Now Billy knew that his teacher always stayed at kindergarten, after the children had gone, to "straighten up" and his kindergarten was right across the street. So he thought a moment and then jumped up. "You wait here till I come back!" And away he ran as fast as his little legs would carry him. But when he reached the kindergarten door, he stopped. His teacher was sitting with her back to the door, arranging the worsted in the large, linen worsted-case. She was humming a little song, too.

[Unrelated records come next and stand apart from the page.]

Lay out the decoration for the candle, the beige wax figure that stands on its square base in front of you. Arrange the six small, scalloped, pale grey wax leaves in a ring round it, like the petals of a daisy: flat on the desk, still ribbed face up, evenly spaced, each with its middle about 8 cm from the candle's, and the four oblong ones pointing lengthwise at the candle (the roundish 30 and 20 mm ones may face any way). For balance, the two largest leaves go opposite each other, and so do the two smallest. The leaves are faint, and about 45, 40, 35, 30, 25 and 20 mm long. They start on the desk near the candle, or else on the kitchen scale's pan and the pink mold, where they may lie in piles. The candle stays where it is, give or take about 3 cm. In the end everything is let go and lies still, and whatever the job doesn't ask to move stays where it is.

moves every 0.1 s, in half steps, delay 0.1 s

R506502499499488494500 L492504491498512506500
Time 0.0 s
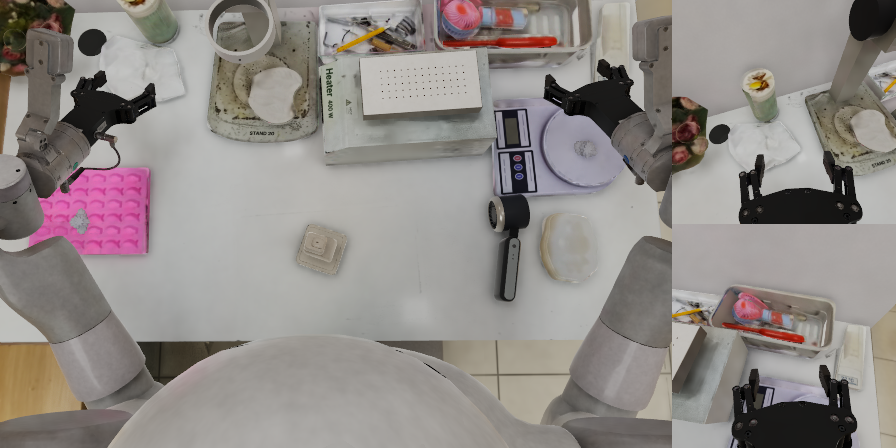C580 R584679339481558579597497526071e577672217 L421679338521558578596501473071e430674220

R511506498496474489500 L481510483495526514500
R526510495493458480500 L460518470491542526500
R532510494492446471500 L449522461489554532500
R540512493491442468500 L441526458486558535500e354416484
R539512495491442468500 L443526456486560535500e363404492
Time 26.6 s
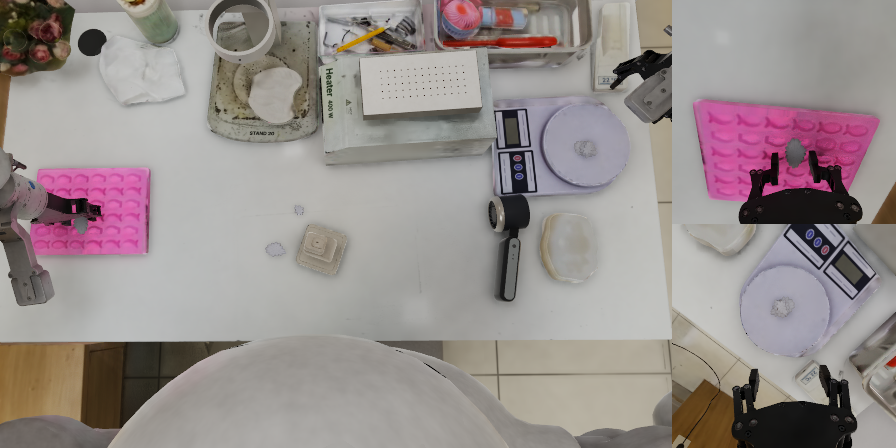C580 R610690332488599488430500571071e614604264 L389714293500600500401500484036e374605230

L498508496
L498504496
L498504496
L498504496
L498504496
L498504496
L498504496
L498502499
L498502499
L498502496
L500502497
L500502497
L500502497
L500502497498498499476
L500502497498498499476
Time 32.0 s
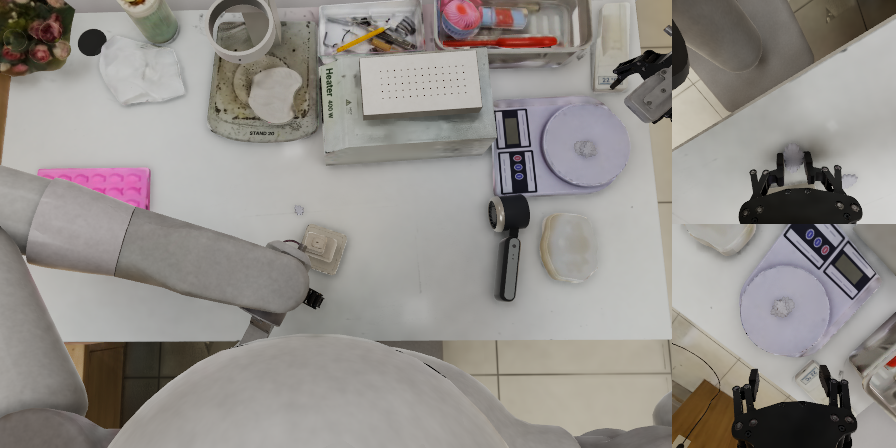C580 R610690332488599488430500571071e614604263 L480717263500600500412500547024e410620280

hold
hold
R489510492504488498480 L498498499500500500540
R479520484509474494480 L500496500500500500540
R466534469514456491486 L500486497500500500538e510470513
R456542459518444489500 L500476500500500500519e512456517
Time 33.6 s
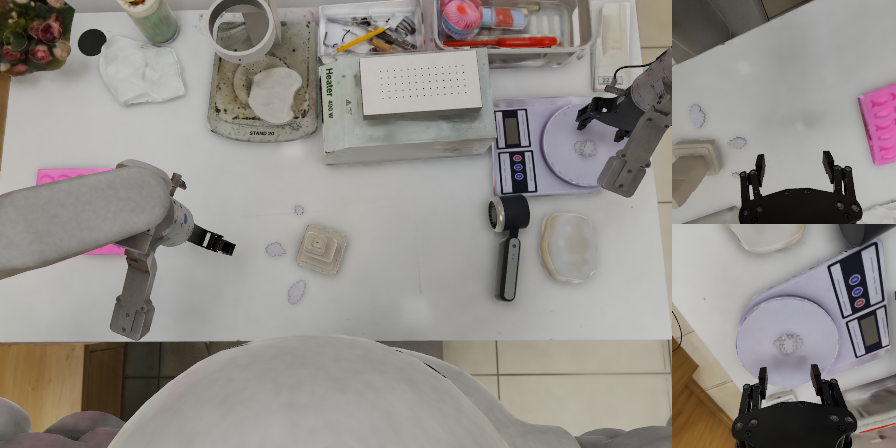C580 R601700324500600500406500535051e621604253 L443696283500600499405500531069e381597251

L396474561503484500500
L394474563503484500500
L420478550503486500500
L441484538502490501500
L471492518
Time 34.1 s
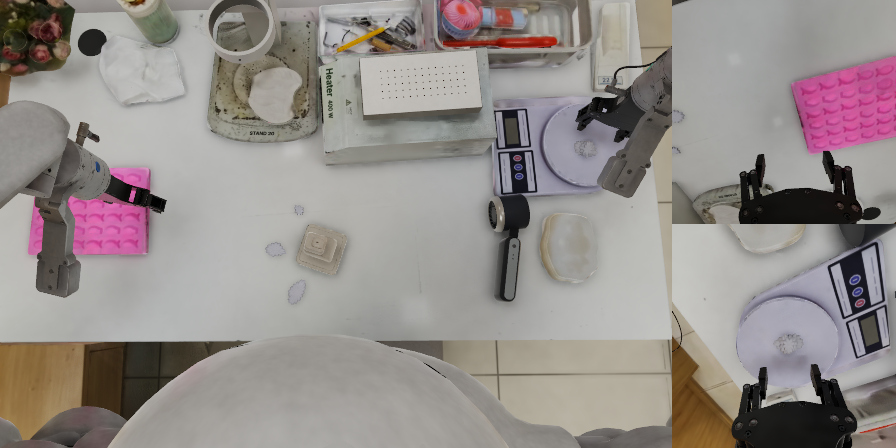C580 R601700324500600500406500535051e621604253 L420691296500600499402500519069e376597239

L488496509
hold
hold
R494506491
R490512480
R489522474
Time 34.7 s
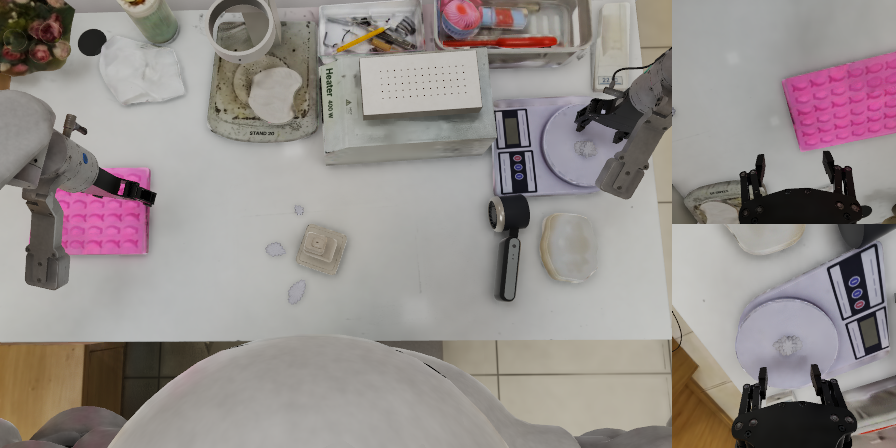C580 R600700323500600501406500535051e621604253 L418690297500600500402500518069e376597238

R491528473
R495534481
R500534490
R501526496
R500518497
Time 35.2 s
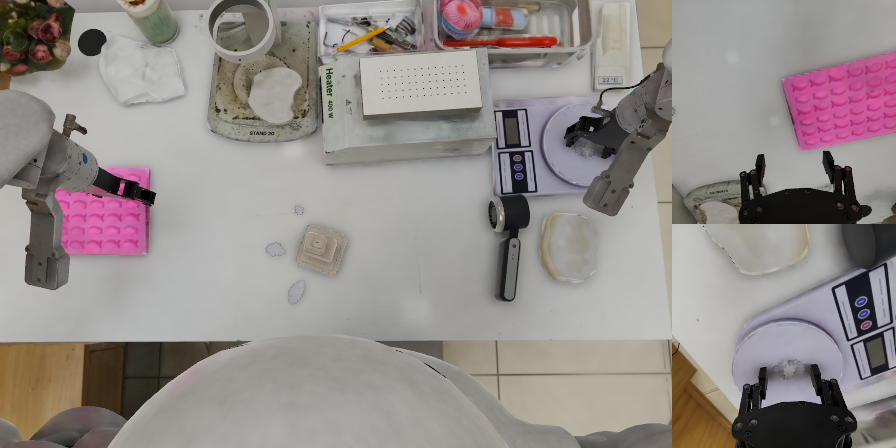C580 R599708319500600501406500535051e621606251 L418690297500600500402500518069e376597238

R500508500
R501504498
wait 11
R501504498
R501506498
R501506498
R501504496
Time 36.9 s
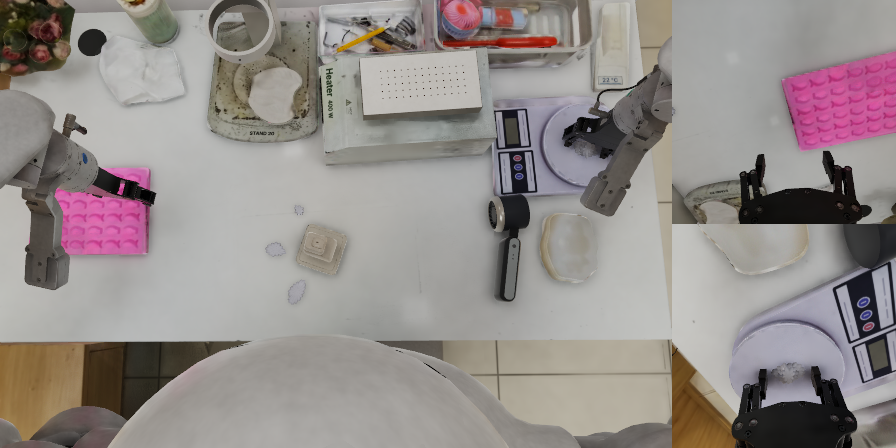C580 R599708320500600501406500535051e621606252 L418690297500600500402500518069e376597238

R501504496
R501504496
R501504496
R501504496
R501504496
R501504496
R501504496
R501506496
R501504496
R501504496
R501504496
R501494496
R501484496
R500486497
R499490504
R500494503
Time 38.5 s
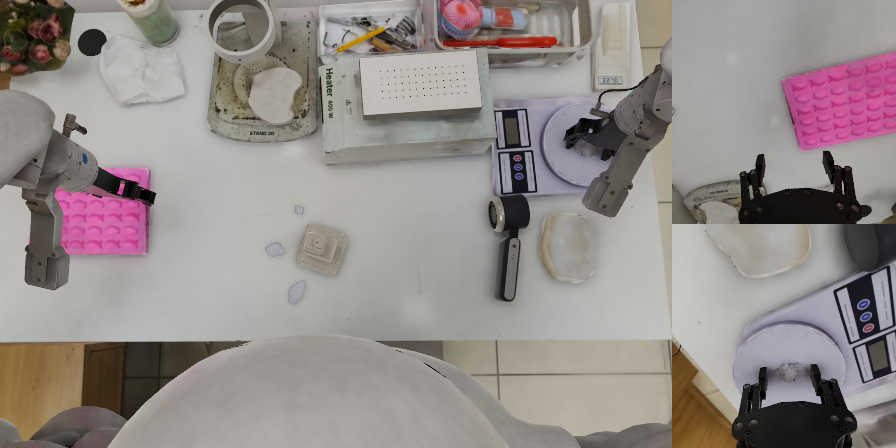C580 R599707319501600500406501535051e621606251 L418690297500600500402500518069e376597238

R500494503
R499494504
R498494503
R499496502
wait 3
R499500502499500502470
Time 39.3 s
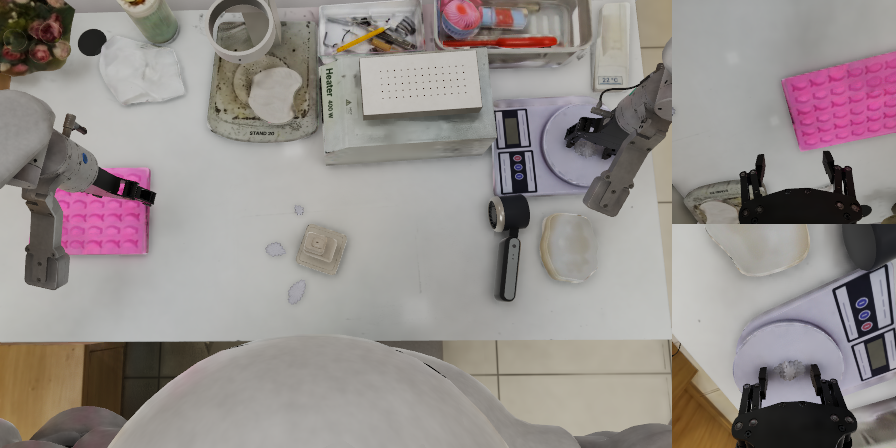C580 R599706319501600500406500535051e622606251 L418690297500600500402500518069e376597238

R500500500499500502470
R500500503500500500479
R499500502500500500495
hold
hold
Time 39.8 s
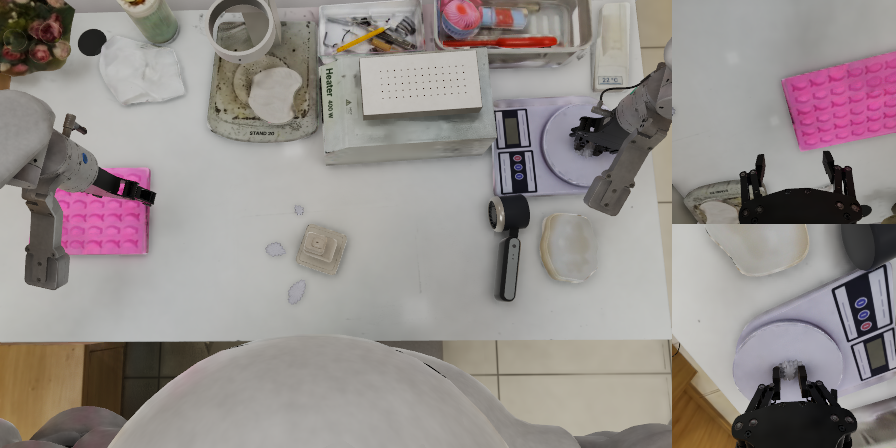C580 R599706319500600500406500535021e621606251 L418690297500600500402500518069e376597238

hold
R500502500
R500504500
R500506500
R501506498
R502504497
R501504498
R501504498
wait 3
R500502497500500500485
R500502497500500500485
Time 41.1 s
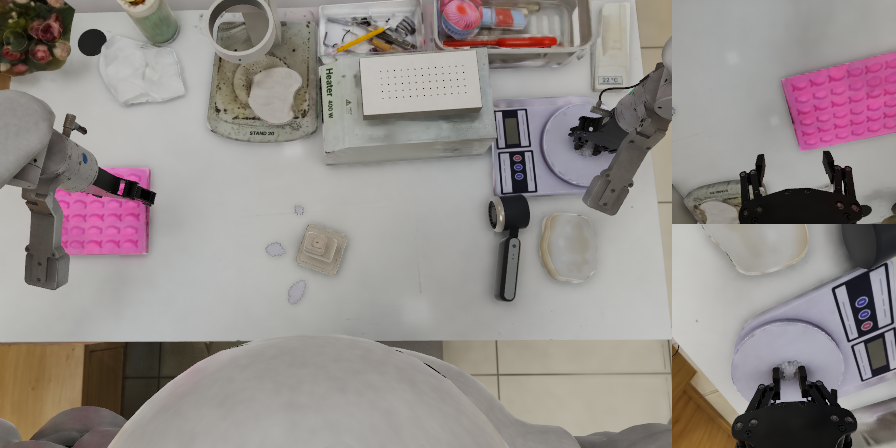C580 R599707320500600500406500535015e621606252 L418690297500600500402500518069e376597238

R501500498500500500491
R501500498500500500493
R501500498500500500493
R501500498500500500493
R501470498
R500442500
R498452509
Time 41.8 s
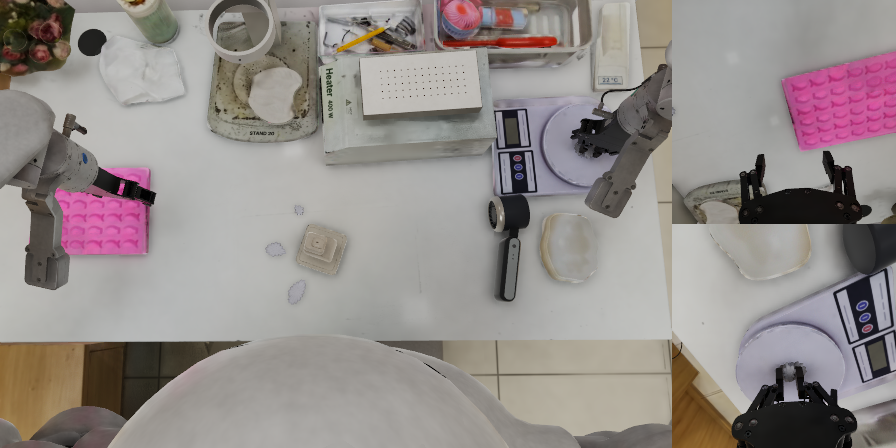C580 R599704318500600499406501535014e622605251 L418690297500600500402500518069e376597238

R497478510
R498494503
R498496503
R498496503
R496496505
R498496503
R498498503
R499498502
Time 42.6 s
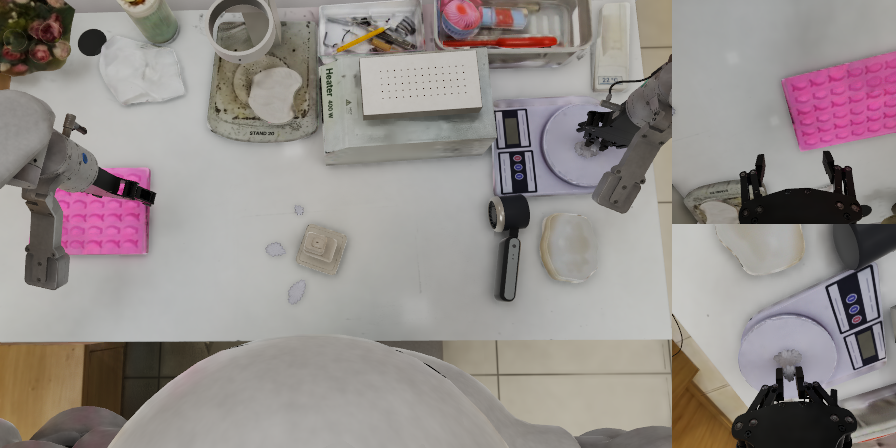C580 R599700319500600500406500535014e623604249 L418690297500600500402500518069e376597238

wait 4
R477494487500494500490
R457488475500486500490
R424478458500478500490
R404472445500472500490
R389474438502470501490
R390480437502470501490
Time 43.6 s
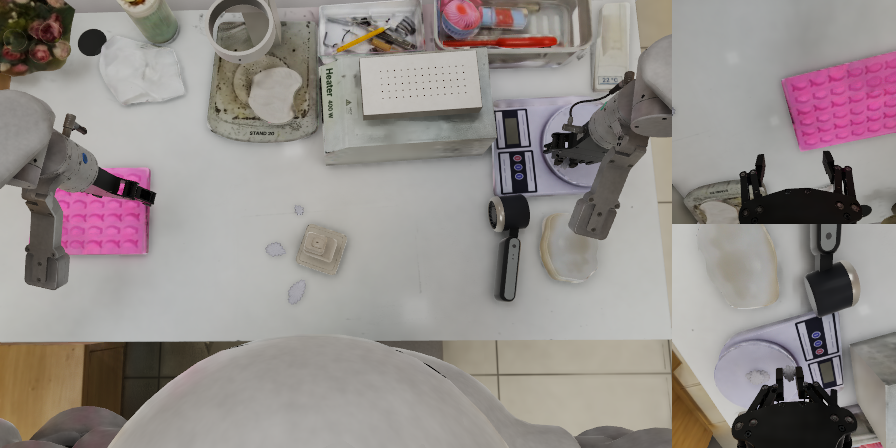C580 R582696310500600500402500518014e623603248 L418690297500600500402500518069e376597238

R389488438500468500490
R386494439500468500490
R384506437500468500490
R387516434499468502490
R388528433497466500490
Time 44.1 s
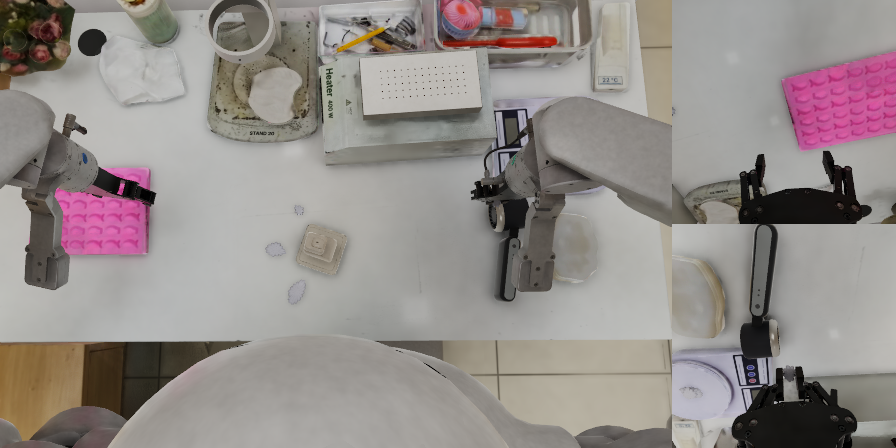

Billy's heart beat fast, for he loved his teacher and thought her the most beautiful lady in all the world next to his mother. He started to run away, but he remembered the grasshopper's words, "Be a man!" So he put his little hand in his pocket and tip-toed into the room, right up to his teacher.

"O," she said, "I thought you were a little mouse, Billy!" She laughed as she said it but Billy looked very grave. He pulled his little fist out of his pocket, held it toward her and opened it.

"I bwought this back to you! I found it on the floor."

"And took it home?" asked his teacher, her beautiful eyes wide open.

"Yes," answered Billy, "I didn't think you would want it."

"And when you got home, you thought I would want it?" she asked.

Billy nodded. The tears had come to his eyes, though he had tried to keep them back.

"Thank you, Billy," she said in a low voice as she smoothed out the crumpled worsted and put it in the case. It was a little soiled but she did not seem to notice that. She put her arm around Billy and drew him close to her. "I am glad you brought the worsted back, Billy," she said, "for it shows me that you are a brave little man! It makes me love you very much."

Billy looked up at her with shining eyes. "I love you too!" he declared.

She kissed his forehead. "Now run home to your dinner!" she said. Billy ran as fast as he could until he saw the grasshopper. Then he stopped.

"You look very happy, Billy," said the grasshopper, "I guess you must have told your teacher all about it!"

"I did," cried Billy, "but how did you know it would make me happy? I did not think it would."

The grasshopper jumped over to another blade of grass, put his head on one side, and sang,

"Oh, I am a grasshopper, very, very wise! I know about everything underneath the skies!"

With that, he hopped such a big hop, Billy could not see where he went.

"Good-bye," called Billy and then he said to his sad little toys, "just wait till I have had my dinner and helped my mother with the dishes and I will come out and play with you!" and away he ran into the house, the happiest little boy in the world.

* * * * *

O ho!

Little boys and girls who are good! You've read these tales with me! Their secrets you know For you plainly show That you're good as good can be!